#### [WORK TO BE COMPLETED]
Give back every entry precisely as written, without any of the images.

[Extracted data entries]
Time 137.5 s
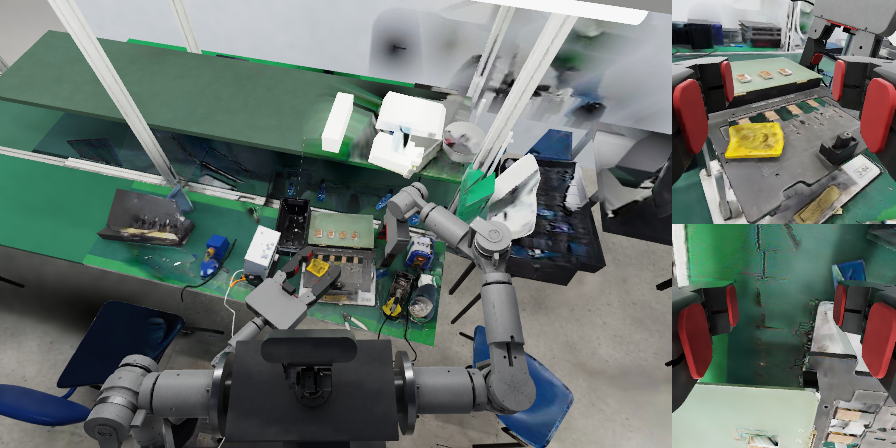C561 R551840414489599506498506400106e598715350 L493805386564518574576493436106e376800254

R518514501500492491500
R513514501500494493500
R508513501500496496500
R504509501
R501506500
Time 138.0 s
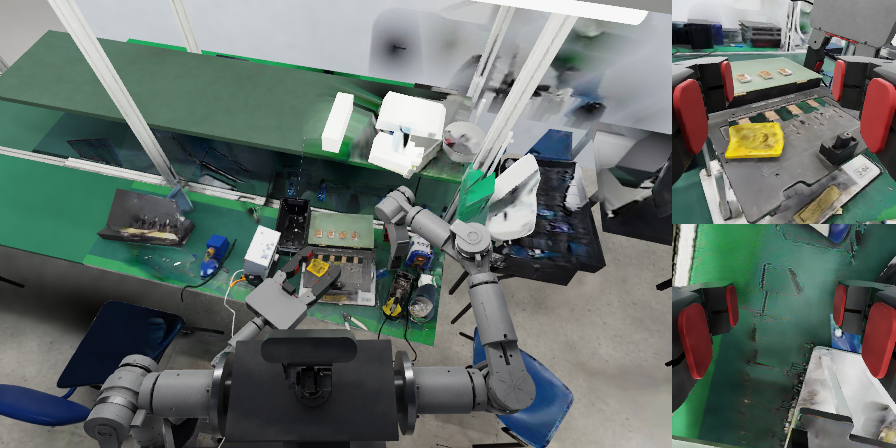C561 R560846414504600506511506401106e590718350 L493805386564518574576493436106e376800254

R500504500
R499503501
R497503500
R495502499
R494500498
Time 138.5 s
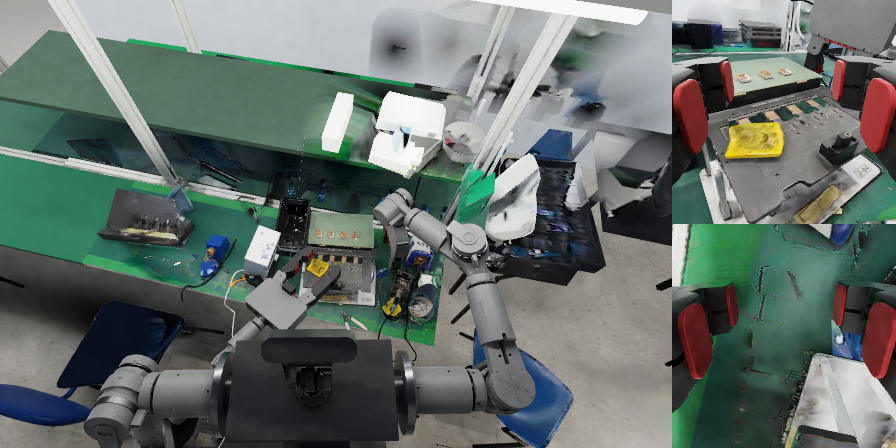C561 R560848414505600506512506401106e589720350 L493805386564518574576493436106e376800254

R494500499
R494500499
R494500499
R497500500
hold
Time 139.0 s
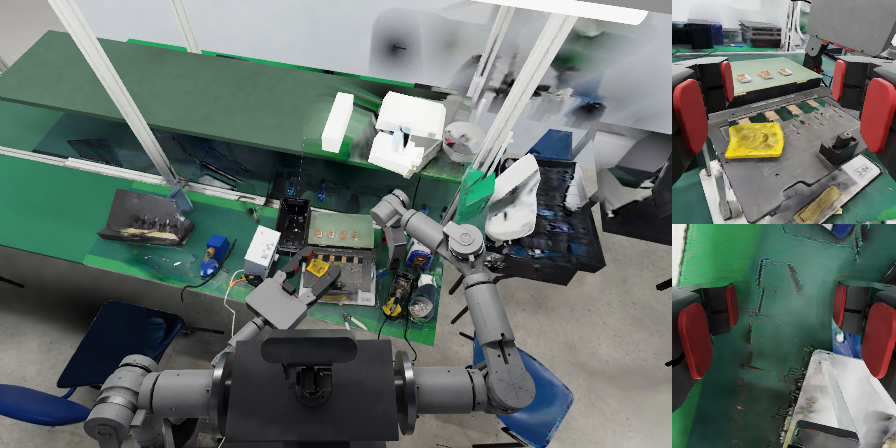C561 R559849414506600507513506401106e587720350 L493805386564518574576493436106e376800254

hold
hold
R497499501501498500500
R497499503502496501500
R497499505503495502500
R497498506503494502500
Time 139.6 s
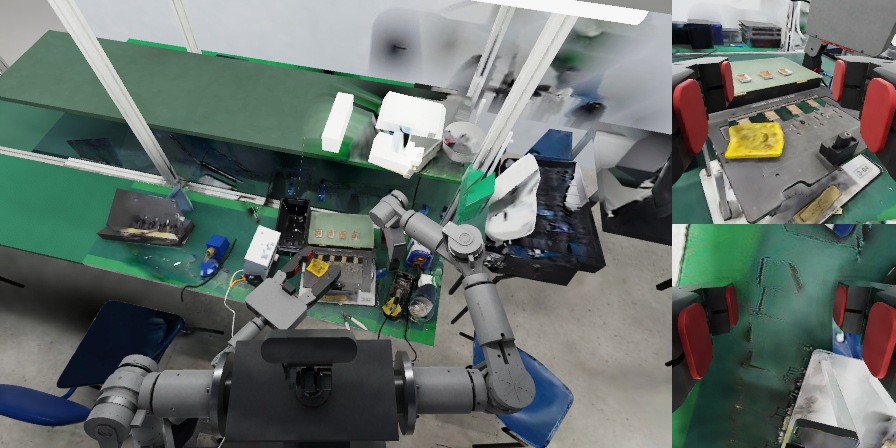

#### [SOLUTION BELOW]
Time 137.5 s
C561 R551840414489599506498506400106e598715350 L493805386564518574576493436106e376800254

R518514501500492491500
R513514501500494493500
R508513501500496496500
R504509501
R501506500
Time 138.0 s
C561 R560846414504600506511506401106e590718350 L493805386564518574576493436106e376800254

R500504500
R499503501
R497503500
R495502499
R494500498
Time 138.5 s
C561 R560848414505600506512506401106e589720350 L493805386564518574576493436106e376800254

R494500499
R494500499
R494500499
R497500500
hold
Time 139.0 s
C561 R559849414506600507513506401106e587720350 L493805386564518574576493436106e376800254

hold
hold
R497499501501498500500
R497499503502496501500
R497499505503495502500
R497498506503494502500
Time 139.6 s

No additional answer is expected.